In dealing with multilateral issues, it is important to accommodate both national and global interests, to maximize the convergence of interests and satisfy the widest possible range of interests. In 2021, the biggest test for China and the United States lies in their readiness to work together to ensure the success of the 15th meeting of the Conference of the Parties to the Convention on Biological Diversity (COP 15) and the 26th session of the Conference of the Parties (COP 26) to the UNFCCC, and to ultimately prove the effectiveness of multilateralism.
In responding to climate change, any party adopting a “zero-sum game” strategy will end up in failure; only a win-win approach will lead to success.
Two months ago, I joined John Kerry (the U.S. Special Presidential Envoy for Climate), former governor of California Jerry Brown and Mr.

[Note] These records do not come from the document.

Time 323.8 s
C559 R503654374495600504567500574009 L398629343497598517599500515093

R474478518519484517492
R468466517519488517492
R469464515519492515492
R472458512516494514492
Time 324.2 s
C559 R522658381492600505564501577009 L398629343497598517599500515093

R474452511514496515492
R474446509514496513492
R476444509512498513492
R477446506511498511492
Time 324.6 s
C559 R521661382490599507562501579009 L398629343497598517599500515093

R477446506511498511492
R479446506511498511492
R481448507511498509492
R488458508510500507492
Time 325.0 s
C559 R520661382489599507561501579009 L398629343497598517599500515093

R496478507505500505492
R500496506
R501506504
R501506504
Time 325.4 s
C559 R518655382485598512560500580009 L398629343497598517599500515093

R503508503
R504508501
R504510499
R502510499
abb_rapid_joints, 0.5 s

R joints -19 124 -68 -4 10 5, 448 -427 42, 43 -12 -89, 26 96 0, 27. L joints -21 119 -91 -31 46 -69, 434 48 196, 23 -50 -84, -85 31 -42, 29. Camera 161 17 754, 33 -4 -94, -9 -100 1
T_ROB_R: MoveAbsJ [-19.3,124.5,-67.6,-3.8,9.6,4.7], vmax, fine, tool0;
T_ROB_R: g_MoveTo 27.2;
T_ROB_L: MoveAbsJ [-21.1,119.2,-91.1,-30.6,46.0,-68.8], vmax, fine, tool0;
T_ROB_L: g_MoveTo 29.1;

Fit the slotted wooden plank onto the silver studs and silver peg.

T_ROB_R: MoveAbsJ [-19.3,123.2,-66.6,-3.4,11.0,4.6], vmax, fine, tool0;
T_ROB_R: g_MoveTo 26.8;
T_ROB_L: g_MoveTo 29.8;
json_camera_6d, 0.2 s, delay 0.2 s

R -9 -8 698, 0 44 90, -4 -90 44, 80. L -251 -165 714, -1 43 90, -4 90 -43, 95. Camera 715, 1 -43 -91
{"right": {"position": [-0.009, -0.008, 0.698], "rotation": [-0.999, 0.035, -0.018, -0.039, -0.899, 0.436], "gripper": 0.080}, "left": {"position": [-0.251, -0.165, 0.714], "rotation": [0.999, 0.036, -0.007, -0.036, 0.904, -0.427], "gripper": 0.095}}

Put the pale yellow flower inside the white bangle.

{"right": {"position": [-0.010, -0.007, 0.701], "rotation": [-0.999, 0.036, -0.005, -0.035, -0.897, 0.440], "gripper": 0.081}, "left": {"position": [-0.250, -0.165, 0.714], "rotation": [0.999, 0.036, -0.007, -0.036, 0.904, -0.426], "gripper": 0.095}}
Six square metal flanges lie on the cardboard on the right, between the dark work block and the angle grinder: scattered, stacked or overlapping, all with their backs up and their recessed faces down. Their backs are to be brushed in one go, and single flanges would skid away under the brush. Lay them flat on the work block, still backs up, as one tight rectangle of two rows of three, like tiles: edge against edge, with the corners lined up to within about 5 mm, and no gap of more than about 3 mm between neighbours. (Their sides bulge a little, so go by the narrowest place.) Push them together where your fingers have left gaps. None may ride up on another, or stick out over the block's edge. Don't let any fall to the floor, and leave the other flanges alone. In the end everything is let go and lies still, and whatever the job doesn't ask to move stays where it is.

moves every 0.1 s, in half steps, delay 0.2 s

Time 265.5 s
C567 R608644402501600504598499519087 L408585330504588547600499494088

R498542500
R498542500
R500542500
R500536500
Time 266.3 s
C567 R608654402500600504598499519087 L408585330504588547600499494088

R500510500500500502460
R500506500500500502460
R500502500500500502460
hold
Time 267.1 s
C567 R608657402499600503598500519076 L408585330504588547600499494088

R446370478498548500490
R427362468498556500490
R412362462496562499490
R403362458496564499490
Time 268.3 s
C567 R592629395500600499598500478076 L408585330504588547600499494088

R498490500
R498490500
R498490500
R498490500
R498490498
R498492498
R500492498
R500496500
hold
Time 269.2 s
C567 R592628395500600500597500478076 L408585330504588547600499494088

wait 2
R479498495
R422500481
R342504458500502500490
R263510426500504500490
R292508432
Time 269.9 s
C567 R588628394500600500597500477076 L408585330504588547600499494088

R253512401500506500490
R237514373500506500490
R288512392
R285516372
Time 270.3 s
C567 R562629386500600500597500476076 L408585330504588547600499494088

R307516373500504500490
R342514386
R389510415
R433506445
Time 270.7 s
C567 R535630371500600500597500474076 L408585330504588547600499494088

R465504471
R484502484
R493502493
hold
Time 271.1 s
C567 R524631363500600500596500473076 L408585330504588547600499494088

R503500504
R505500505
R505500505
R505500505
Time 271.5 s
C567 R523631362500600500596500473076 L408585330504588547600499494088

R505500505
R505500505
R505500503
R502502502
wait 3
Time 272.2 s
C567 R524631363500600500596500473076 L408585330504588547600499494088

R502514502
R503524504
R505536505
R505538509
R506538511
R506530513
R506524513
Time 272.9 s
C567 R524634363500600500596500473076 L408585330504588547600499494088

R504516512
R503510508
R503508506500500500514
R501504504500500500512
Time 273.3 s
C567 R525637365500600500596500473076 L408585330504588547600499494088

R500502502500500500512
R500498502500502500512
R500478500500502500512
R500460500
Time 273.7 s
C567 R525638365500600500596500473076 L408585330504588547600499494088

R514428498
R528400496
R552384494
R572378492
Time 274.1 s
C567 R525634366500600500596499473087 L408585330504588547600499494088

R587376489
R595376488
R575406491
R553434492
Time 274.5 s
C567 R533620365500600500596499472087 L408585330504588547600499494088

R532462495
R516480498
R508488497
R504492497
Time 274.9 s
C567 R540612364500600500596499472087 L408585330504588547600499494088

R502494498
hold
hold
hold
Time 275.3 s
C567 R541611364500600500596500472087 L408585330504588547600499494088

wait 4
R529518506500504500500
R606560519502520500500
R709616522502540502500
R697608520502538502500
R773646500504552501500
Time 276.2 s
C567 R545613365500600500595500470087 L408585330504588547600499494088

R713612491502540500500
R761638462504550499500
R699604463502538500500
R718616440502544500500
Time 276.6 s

Ban Ki-moon in the Trans-Pacific Climate Partnership Dialogue. As someone who promoted China-U.S. cooperation on climate change and who pushed for the success of negotiations on the Paris agreement, we have fond memories of the days that we spent together. In the dialogue, both Kerry and I expressed our willingness to advance climate cooperation to improve the overall China-U.S. relationship and advance multilateralism.
We have no illusions about a return to the past, but we sincerely hope that by drawing on the practices and experiences of past cooperation the two sides can steadily revive cooperation on climate change. I believe that as long as both sides engage in communication and dialogue, enhance mutual trust and seek common ground while reserving differences, they will begin to translate containment and rivalry into win-win cooperation in the realm of climate change.